───── Derek ─────
I woke up with a tremendous headache. I felt like it was killing me. Thank God Chloe gave me that aspirin to deal with it because it was becoming unbearable. She seemed unconvinced by my explanations about why I drank too much, and even though I knew she wanted to keep asking me about it, she let it go. Well, at least for now. Knowing her, her interrogation will come up again sometime soon.
Right now, I want to enjoy the peacefulness of this place. Thanks to the aspirin, the sun isn't bothering me so much anymore, so I can appreciate this beautiful day. The sky is bluer than ever, not a single cloud in the sky. It is the perfect time to go for a swim.
I take off my shirt and jump into the lake, the cold water hitting my hungover self like a truck. But that's good it will begin to wake up my body even faster and make me feel better. I find something special about this lake, it truly helps me reconnect with memories that I've had in the back of my mind since I had that phone call that changed me, in some way.
I swim around, savoring the sweet sound of rustling leaves and chirping birds. I close my eyes, and I feel how all the memories come flooding back.
"I can't stand him," I say as take off my coat and throw it furiously at my couch.
"I know he didn't mean it," Savannah's sweet voice was calming, but it wasn't enough to make me forget how my father puts too much pressure on me.
"He has never cared for anything other than his precious job, I'm sick of it. He will never treat me as his son, I'm just an employee."
Savannah walks toward me and grabs my face with her hands. She pulls me toward her into a loving embrace. As I deepen my face into her soft hair, her sweet scent makes me relax a bit more, making me wrap my arms around her to hug her even tighter.
I truly needed this.
She pulls away and stares at me with her beautiful, sparkling eyes. "I know a hug won't fix anything, but—"

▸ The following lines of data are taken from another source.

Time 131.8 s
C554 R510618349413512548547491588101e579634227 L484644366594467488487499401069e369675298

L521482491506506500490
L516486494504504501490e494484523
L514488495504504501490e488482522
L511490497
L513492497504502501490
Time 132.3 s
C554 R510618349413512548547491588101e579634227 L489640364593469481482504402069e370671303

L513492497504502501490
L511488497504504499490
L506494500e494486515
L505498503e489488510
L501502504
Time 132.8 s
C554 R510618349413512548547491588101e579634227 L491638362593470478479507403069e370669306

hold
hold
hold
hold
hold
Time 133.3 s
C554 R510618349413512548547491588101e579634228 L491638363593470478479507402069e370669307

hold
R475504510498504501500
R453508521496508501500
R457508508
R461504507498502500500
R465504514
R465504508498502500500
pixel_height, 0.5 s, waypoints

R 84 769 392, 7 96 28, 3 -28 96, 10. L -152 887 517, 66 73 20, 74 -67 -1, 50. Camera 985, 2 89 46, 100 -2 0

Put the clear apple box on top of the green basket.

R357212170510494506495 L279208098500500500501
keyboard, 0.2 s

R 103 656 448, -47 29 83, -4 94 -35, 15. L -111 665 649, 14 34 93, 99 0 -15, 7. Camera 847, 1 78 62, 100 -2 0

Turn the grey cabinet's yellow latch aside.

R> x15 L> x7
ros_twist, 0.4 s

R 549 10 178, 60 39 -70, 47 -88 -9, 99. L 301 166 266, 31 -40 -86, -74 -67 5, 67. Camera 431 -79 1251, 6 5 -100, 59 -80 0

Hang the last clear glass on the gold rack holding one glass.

"No, no, this is exactly what I needed. I'm sorry if I bombard you with all this negativity. It's just—" I trail off, feeling a bit embarrassed for feeling this way. I hate having 'issues' like these. It is so stupid.
"It's just what?" she asks, motioning for me to finish what I meant.
I look down, "I feel like I will never be good enough for him."
God, how lame can I be?
"You will always be more than enough to me," she says and places a soft kiss on my lips.
That's all I ever needed, honestly. Ever since I met her, she has been there for me and has loved me unconditionally. It isn't as if I forgot about her, and I know that blocking out what happened won't change anything. But every time her face comes to mind, it tears me apart.
I admit that when I first met her, all I wanted was just to have a one-night stand and then ghost her—something that right now makes me sick to my stomach. Though at that time, all I wanted was to get with her and add Savannah to the list of girls I've been with. But when I got to meet her and realized she wasn't like the others, my mindset switched completely, and all I wanted to do was be good enough for her.
I never thought I would get married or even consider having kids, but I did with her.
Now, as memories filled my head, I swam around, concentrating on every single word we ever said to each other. Those deep and meaningful conversations we shared. The laughter, the tears, the ups and downs, everything I once shared with Savannah.
"Hey," a voice brings me back to reality. I turn around and see Chloe standing there.
"Hey. Oh, I wanted to thank you for the aspirin," I say, causing her to have a shy smile.
"You're feeling better?" she asks, and I nod in response.
"Definitely, at least I am not asking you to turn off the sun."
She giggles and then we stay a few moments in silence. She seems thoughtful about something, and what could be going through her head while standing here intrigues me.
She surprises me by taking off her sundress and revealing her swimsuit. She's still questioning whether she should jump in, and I truly hope she does because the water feels amazing, and it would perhaps relax her a little bit.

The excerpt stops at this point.